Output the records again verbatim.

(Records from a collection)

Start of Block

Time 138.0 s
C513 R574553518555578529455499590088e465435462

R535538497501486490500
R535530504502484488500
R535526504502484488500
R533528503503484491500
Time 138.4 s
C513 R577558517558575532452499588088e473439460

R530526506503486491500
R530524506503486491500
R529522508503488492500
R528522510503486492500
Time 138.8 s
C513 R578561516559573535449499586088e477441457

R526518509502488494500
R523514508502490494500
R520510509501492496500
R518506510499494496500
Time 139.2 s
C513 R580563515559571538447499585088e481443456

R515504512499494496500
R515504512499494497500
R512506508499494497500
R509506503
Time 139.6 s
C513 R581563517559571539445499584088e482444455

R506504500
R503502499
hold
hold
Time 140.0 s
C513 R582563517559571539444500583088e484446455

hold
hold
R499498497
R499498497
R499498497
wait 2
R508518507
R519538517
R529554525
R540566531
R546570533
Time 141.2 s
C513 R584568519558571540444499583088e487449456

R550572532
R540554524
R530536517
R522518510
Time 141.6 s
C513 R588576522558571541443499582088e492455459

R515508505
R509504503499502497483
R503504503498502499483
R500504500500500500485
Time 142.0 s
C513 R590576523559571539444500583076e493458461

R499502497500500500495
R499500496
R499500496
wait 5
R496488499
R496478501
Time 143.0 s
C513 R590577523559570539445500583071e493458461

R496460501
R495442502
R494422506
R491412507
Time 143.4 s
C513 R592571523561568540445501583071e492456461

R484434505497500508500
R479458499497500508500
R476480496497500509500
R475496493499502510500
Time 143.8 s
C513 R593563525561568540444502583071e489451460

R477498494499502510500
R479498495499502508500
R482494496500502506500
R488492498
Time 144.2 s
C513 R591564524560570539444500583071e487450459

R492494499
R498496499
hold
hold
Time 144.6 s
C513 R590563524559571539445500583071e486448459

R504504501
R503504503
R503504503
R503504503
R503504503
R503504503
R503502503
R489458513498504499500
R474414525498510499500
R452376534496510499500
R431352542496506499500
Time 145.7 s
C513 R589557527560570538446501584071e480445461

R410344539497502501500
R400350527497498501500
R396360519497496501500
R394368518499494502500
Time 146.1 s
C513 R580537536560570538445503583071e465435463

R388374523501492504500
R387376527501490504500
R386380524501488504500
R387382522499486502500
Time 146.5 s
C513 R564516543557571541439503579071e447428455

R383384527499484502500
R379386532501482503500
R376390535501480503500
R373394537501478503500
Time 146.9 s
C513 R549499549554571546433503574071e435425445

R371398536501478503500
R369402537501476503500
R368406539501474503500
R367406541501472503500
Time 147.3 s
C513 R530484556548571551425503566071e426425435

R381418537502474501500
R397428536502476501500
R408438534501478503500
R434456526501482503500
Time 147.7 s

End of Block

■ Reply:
Time 138.0 s
C513 R574553518555578529455499590088e465435462

R535538497501486490500
R535530504502484488500
R535526504502484488500
R533528503503484491500
Time 138.4 s
C513 R577558517558575532452499588088e473439460

R530526506503486491500
R530524506503486491500
R529522508503488492500
R528522510503486492500
Time 138.8 s
C513 R578561516559573535449499586088e477441457

R526518509502488494500
R523514508502490494500
R520510509501492496500
R518506510499494496500
Time 139.2 s
C513 R580563515559571538447499585088e481443456

R515504512499494496500
R515504512499494497500
R512506508499494497500
R509506503
Time 139.6 s
C513 R581563517559571539445499584088e482444455

R506504500
R503502499
hold
hold
Time 140.0 s
C513 R582563517559571539444500583088e484446455

hold
hold
R499498497
R499498497
R499498497
wait 2
R508518507
R519538517
R529554525
R540566531
R546570533
Time 141.2 s
C513 R584568519558571540444499583088e487449456

R550572532
R540554524
R530536517
R522518510
Time 141.6 s
C513 R588576522558571541443499582088e492455459

R515508505
R509504503499502497483
R503504503498502499483
R500504500500500500485
Time 142.0 s
C513 R590576523559571539444500583076e493458461

R499502497500500500495
R499500496
R499500496
wait 5
R496488499
R496478501
Time 143.0 s
C513 R590577523559570539445500583071e493458461

R496460501
R495442502
R494422506
R491412507
Time 143.4 s
C513 R592571523561568540445501583071e492456461

R484434505497500508500
R479458499497500508500
R476480496497500509500
R475496493499502510500
Time 143.8 s
C513 R593563525561568540444502583071e489451460

R477498494499502510500
R479498495499502508500
R482494496500502506500
R488492498
Time 144.2 s
C513 R591564524560570539444500583071e487450459

R492494499
R498496499
hold
hold
Time 144.6 s
C513 R590563524559571539445500583071e486448459

R504504501
R503504503
R503504503
R503504503
R503504503
R503504503
R503502503
R489458513498504499500
R474414525498510499500
R452376534496510499500
R431352542496506499500
Time 145.7 s
C513 R589557527560570538446501584071e480445461

R410344539497502501500
R400350527497498501500
R396360519497496501500
R394368518499494502500
Time 146.1 s
C513 R580537536560570538445503583071e465435463

R388374523501492504500
R387376527501490504500
R386380524501488504500
R387382522499486502500
Time 146.5 s
C513 R564516543557571541439503579071e447428455

R383384527499484502500
R379386532501482503500
R376390535501480503500
R373394537501478503500
Time 146.9 s
C513 R549499549554571546433503574071e435425445

R371398536501478503500
R369402537501476503500
R368406539501474503500
R367406541501472503500
Time 147.3 s
C513 R530484556548571551425503566071e426425435

R381418537502474501500
R397428536502476501500
R408438534501478503500
R434456526501482503500
Time 147.7 s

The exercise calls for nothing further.